3) L'essere, il mondo, l'aperto non sono, però, qualcosa di altro rispetto all'ambiente e alla vita animale: essi non sono che l'interruzione e la cattura del rapporto del vivente col suo disinibitore. L'aperto non è che un afferramento del non-aperto animale. L'uomo sospende la sua animalità e, in questo modo, apre una zona «libera e vuota» in cui la vita è catturata e abbandonata in una zona di eccezione.

4) Proprio perché il mondo si è aperto per l'uomo soltanto attraverso la sospensione e la cattura della vita animale, l'essere è già sempre traversato dal nulla, la Lichtung è già sempre Nichtung.

5) Il conflitto politico decisivo, che governa ogni altro conflitto, è, nella nostra cultura, quello fra l'animalità e l'umanità dell'uomo. La politica occidentale è, cioè, cooriginariamente biopolitica.

6) Se la macchina antropologica era il motore del divenire storico dell'uomo, allora la fine della filosofia e il compimento delle destinazioni epocali dell'essere significano che la macchina gira oggi a vuoto.

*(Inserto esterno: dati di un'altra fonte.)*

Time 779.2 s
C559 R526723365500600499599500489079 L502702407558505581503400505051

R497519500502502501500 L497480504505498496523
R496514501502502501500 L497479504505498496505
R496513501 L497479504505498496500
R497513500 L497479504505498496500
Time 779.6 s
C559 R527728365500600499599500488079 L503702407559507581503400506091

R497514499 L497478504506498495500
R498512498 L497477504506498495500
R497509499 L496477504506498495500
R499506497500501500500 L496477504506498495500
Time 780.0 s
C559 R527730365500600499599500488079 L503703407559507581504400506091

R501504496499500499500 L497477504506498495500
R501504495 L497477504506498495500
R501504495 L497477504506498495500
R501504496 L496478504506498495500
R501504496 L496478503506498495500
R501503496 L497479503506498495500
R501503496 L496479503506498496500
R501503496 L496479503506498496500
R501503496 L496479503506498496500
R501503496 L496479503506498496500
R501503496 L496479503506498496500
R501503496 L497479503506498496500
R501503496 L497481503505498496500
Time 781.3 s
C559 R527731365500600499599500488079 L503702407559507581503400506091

Due scenari sono a questo punto possibili nella prospettiva di Heidegger: a) l'uomo poststorico non custodisce più la propria animalità in quanto indischiudibile, ma cerca di governarla e prenderla in carico attraverso la tecnica; b) l'uomo, il pastore dell'essere, si appropria della sua stessa latenza, della sua stessa animalità, che non resta nascosta né è fatta oggetto di dominio, ma è pensata come tale, come puro abbandono.